The personality test is officially called “Oxford Capacity Analysis”, which she claims was developed at the university (actually by an American football player, Ray Kemp, who had no links to Oxford). The graph shows that I’m low on such qualities as stability, happiness, and composure. The dramatic spike in the centre corresponds to aggression (“which here means ambition,” she adds helpfully) and activity. So I have a lot of potential to do well in life, but often feel insecure and nervous about confiding in other people. Sometimes I’m very sociable, but at other times I just want to be by myself. I recognise the Forer effect in what she’s telling me: the vagueness of her description means it can apply to everyone. This method is commonly used by psychics, astrologers, and literature students. The evaluation continues. Katie asks for possible reasons for the poor happiness results, and I admit to a history of depression and an attempted overdose. She seizes on this and asks a series of questions in a soft monotone, rarely breaking eye contact. How long have I been depressed? Am I taking medication? What kind and how often? When did I overdose? Why? Then what happened? Am I scared I’ll overdose again? My results show that I’m heading for a nervous breakdown if I can’t get some help soon. I’ve prepared for this, but it’s still a shock. I quietly answer Katie’s questions, and avoid eye contact. I think of pretending to cry, but decide that would be overkill, and ask her what I should do. Since I’m on psychiatric medication and its toxins will remain in my body for years, she explains, I’m not eligible for auditing – their brand of counselling which aims to expel traumatic memories known as “engrams” (caused by the trapped souls of alien ghosts, according to Hubbard’s doctrine). Instead she recommends a £24 self-help course, claiming how much it has benefited her.

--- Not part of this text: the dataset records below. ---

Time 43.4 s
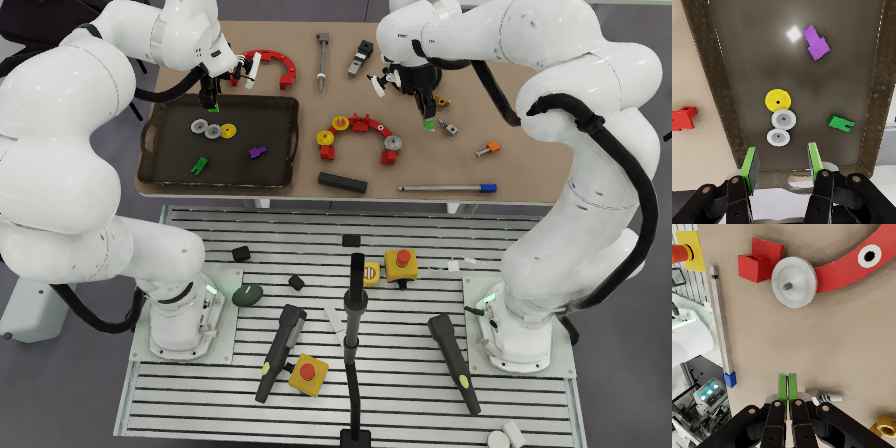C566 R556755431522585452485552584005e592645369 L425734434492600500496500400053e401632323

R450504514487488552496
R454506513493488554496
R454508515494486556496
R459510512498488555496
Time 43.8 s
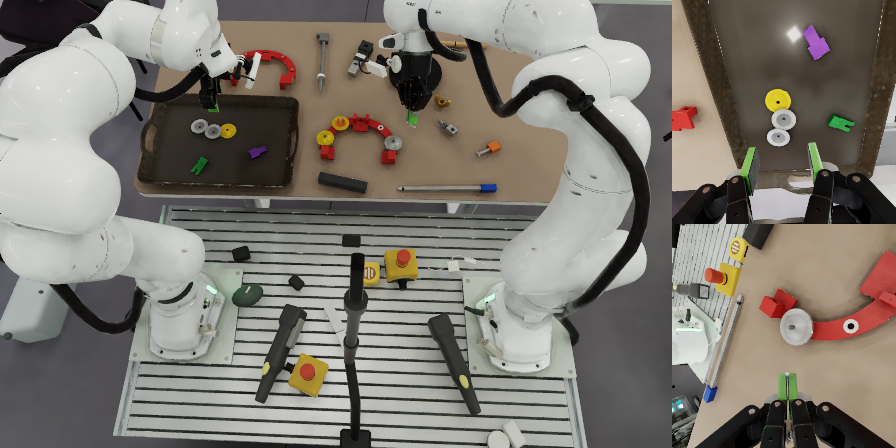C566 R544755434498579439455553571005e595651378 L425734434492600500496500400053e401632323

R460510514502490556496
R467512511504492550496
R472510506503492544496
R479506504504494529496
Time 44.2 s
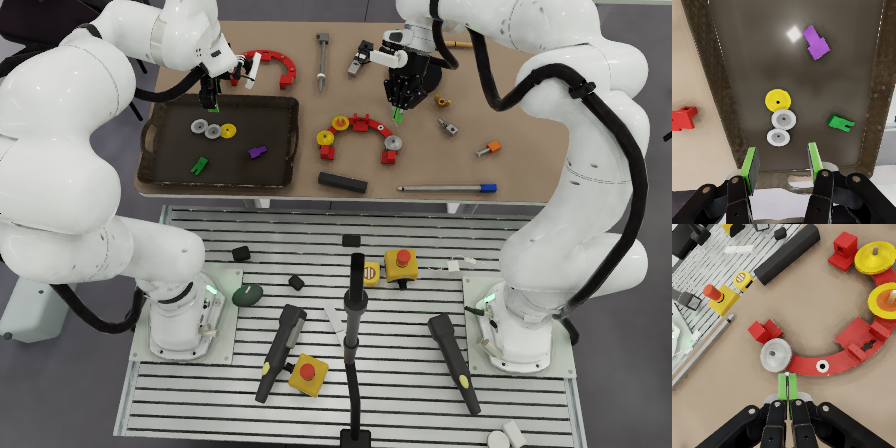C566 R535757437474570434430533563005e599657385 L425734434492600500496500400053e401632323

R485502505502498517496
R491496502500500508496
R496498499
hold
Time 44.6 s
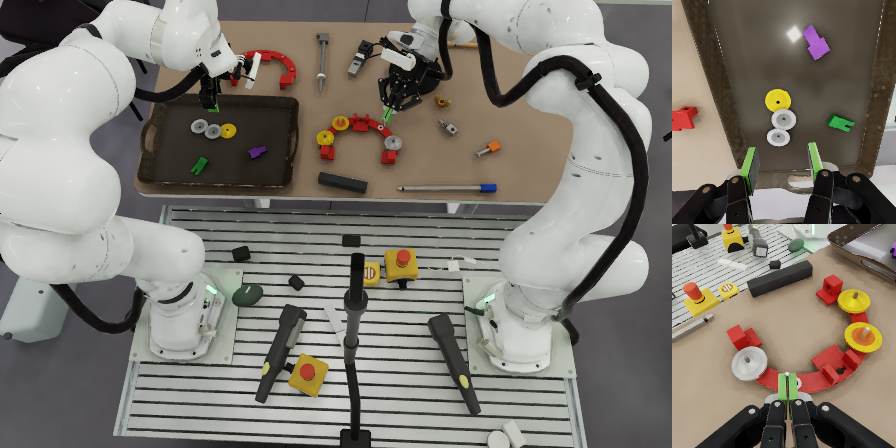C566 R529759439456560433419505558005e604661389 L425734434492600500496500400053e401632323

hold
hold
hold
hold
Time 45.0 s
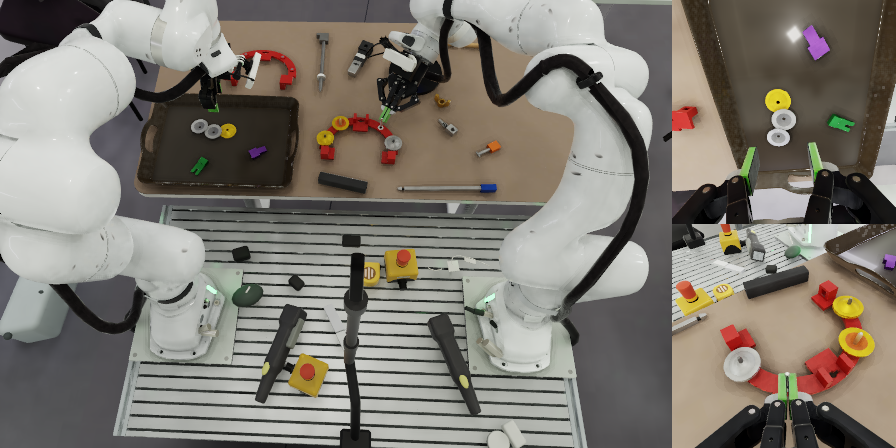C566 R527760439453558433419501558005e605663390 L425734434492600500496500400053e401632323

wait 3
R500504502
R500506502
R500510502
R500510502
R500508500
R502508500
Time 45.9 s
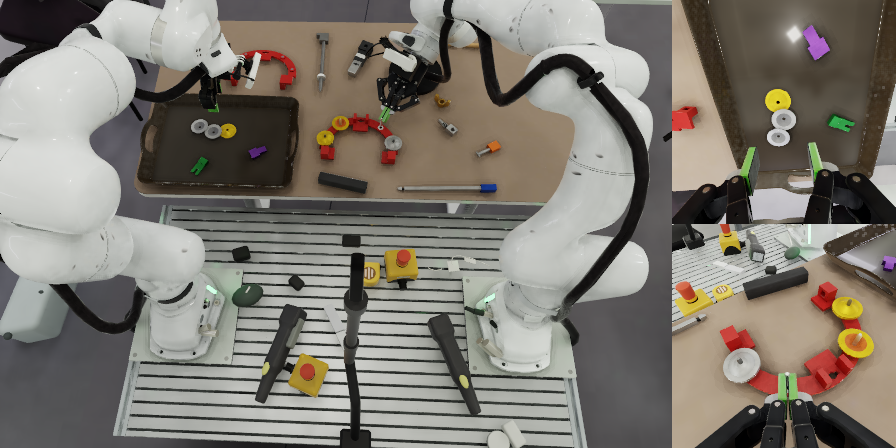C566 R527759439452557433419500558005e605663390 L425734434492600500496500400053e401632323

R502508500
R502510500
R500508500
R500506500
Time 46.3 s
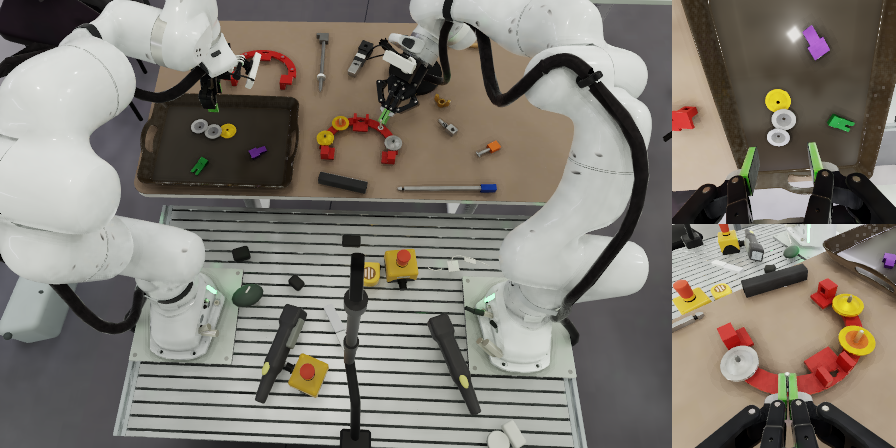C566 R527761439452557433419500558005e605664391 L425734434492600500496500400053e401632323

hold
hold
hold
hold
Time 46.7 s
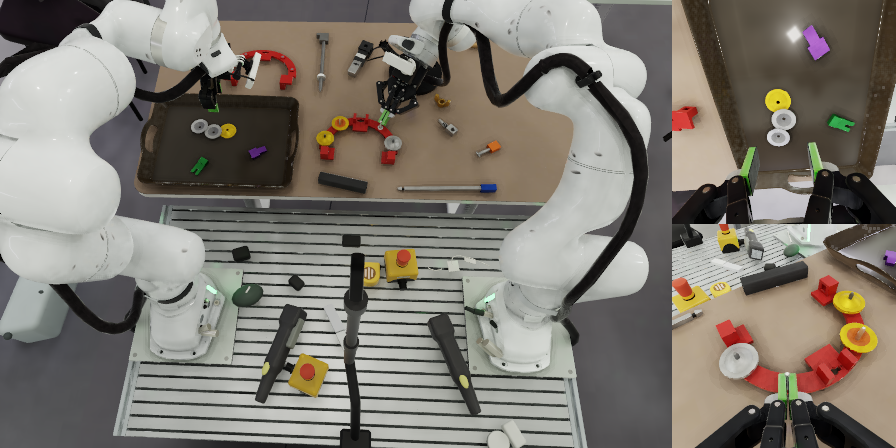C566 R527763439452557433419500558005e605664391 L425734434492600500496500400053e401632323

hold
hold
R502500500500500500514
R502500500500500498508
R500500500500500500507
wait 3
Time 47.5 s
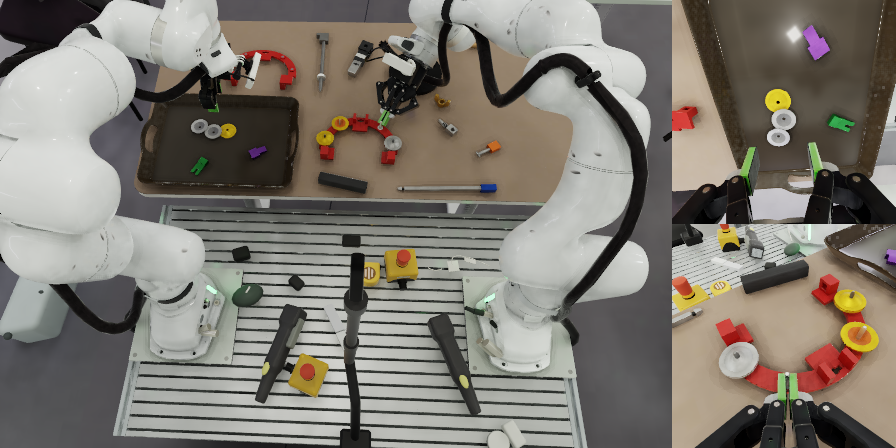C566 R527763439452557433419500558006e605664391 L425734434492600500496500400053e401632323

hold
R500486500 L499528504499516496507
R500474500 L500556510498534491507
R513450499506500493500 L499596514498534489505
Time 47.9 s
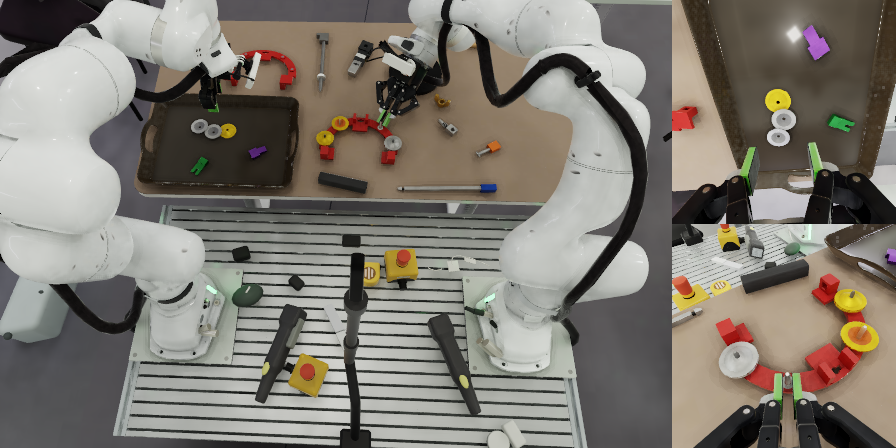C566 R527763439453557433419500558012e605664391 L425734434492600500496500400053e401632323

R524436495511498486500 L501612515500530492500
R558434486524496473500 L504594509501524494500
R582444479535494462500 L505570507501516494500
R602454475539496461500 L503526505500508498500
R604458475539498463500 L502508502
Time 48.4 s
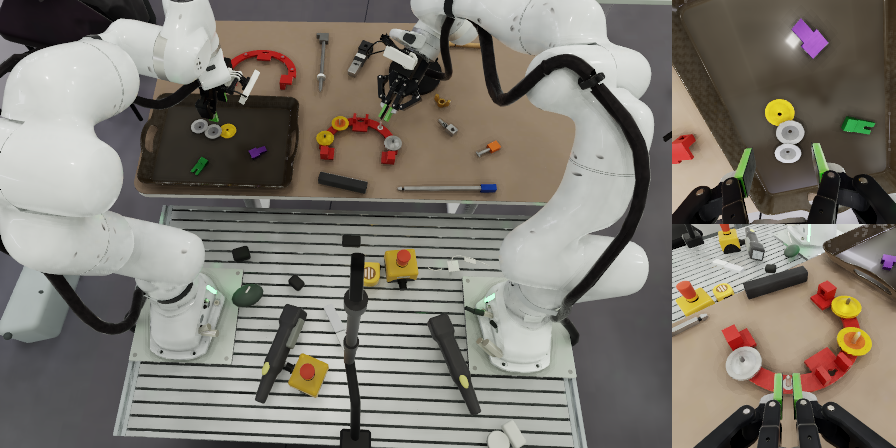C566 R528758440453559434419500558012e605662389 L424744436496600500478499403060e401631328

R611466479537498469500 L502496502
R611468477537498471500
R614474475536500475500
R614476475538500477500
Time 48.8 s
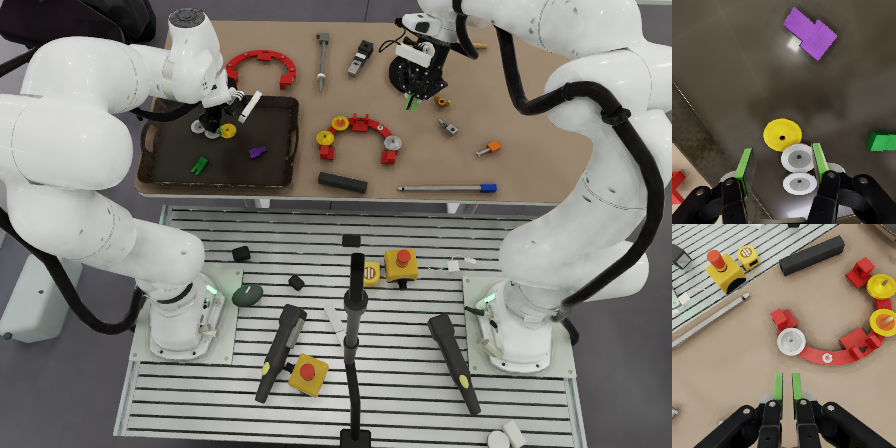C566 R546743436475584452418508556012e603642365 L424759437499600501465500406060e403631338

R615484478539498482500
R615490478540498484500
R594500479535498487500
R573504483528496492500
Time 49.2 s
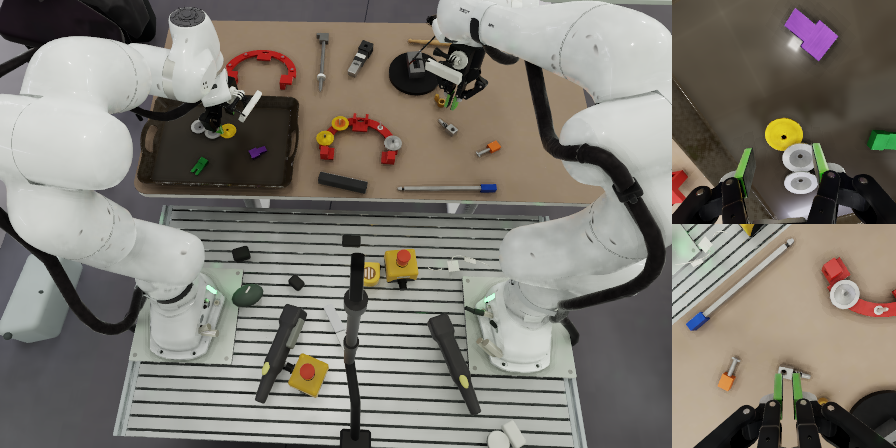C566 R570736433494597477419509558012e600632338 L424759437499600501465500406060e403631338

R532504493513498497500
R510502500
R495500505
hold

When I decline, she doesn’t push the issue, simply repeating that I need to get some kind of help. I’m impressed by her gentle approach, but moreso by how well she can praise the benefits of Scientology without giving away any kind of concrete information about it. The patter system works. As we leave the exhibit and she wishes me good luck, all I can think is that she’d be the worst kind of tute partner. But that’s probably just my engrams talking.